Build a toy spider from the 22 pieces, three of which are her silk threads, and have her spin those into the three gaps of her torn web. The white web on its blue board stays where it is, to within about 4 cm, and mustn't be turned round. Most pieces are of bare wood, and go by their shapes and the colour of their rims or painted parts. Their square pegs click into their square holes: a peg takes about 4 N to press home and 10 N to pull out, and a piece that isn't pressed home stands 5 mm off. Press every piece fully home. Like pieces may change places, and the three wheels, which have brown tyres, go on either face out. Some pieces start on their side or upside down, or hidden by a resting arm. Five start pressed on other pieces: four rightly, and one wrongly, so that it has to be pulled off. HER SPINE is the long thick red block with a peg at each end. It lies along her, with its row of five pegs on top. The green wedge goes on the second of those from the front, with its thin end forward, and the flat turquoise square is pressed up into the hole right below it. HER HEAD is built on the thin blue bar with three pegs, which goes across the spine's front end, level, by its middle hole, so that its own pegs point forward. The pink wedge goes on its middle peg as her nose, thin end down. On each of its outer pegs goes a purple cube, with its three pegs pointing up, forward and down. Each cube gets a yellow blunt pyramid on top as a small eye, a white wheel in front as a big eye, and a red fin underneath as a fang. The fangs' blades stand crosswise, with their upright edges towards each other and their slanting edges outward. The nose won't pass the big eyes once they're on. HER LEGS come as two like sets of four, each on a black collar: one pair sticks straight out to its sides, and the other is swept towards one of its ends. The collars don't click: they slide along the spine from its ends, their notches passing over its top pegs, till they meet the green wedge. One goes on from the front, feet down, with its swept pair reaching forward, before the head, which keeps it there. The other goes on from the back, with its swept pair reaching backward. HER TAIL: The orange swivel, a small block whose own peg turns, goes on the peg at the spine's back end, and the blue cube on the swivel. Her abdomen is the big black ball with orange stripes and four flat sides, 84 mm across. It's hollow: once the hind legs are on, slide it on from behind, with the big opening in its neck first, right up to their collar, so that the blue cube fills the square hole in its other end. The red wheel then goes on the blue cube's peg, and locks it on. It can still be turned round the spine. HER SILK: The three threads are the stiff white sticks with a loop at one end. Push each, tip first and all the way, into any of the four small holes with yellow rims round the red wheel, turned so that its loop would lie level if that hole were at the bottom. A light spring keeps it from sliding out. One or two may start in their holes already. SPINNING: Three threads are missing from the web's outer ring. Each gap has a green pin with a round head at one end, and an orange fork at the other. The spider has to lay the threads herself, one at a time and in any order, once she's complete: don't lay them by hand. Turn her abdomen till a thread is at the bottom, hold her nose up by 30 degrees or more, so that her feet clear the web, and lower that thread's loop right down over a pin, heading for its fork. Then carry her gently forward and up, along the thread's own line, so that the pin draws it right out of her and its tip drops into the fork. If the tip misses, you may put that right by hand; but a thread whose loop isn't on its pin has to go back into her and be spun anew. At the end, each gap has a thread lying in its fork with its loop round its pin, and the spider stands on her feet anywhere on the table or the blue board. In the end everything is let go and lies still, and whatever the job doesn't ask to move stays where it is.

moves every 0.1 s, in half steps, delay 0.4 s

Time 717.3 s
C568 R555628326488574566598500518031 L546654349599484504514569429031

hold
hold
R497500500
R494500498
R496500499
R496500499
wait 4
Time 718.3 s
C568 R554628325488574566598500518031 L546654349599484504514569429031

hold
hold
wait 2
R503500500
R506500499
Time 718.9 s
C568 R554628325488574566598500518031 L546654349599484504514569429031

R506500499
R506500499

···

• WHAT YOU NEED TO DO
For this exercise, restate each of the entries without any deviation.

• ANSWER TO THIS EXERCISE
Build a toy spider from the 22 pieces, three of which are her silk threads, and have her spin those into the three gaps of her torn web. The white web on its blue board stays where it is, to within about 4 cm, and mustn't be turned round. Most pieces are of bare wood, and go by their shapes and the colour of their rims or painted parts. Their square pegs click into their square holes: a peg takes about 4 N to press home and 10 N to pull out, and a piece that isn't pressed home stands 5 mm off. Press every piece fully home. Like pieces may change places, and the three wheels, which have brown tyres, go on either face out. Some pieces start on their side or upside down, or hidden by a resting arm. Five start pressed on other pieces: four rightly, and one wrongly, so that it has to be pulled off. HER SPINE is the long thick red block with a peg at each end. It lies along her, with its row of five pegs on top. The green wedge goes on the second of those from the front, with its thin end forward, and the flat turquoise square is pressed up into the hole right below it. HER HEAD is built on the thin blue bar with three pegs, which goes across the spine's front end, level, by its middle hole, so that its own pegs point forward. The pink wedge goes on its middle peg as her nose, thin end down. On each of its outer pegs goes a purple cube, with its three pegs pointing up, forward and down. Each cube gets a yellow blunt pyramid on top as a small eye, a white wheel in front as a big eye, and a red fin underneath as a fang. The fangs' blades stand crosswise, with their upright edges towards each other and their slanting edges outward. The nose won't pass the big eyes once they're on. HER LEGS come as two like sets of four, each on a black collar: one pair sticks straight out to its sides, and the other is swept towards one of its ends. The collars don't click: they slide along the spine from its ends, their notches passing over its top pegs, till they meet the green wedge. One goes on from the front, feet down, with its swept pair reaching forward, before the head, which keeps it there. The other goes on from the back, with its swept pair reaching backward. HER TAIL: The orange swivel, a small block whose own peg turns, goes on the peg at the spine's back end, and the blue cube on the swivel. Her abdomen is the big black ball with orange stripes and four flat sides, 84 mm across. It's hollow: once the hind legs are on, slide it on from behind, with the big opening in its neck first, right up to their collar, so that the blue cube fills the square hole in its other end. The red wheel then goes on the blue cube's peg, and locks it on. It can still be turned round the spine. HER SILK: The three threads are the stiff white sticks with a loop at one end. Push each, tip first and all the way, into any of the four small holes with yellow rims round the red wheel, turned so that its loop would lie level if that hole were at the bottom. A light spring keeps it from sliding out. One or two may start in their holes already. SPINNING: Three threads are missing from the web's outer ring. Each gap has a green pin with a round head at one end, and an orange fork at the other. The spider has to lay the threads herself, one at a time and in any order, once she's complete: don't lay them by hand. Turn her abdomen till a thread is at the bottom, hold her nose up by 30 degrees or more, so that her feet clear the web, and lower that thread's loop right down over a pin, heading for its fork. Then carry her gently forward and up, along the thread's own line, so that the pin draws it right out of her and its tip drops into the fork. If the tip misses, you may put that right by hand; but a thread whose loop isn't on its pin has to go back into her and be spun anew. At the end, each gap has a thread lying in its fork with its loop round its pin, and the spider stands on her feet anywhere on the table or the blue board. In the end everything is let go and lies still, and whatever the job doesn't ask to move stays where it is.

moves every 0.1 s, in half steps, delay 0.4 s

Time 717.3 s
C568 R555628326488574566598500518031 L546654349599484504514569429031

hold
hold
R497500500
R494500498
R496500499
R496500499
wait 4
Time 718.3 s
C568 R554628325488574566598500518031 L546654349599484504514569429031

hold
hold
wait 2
R503500500
R506500499
Time 718.9 s
C568 R554628325488574566598500518031 L546654349599484504514569429031

R506500499
R506500499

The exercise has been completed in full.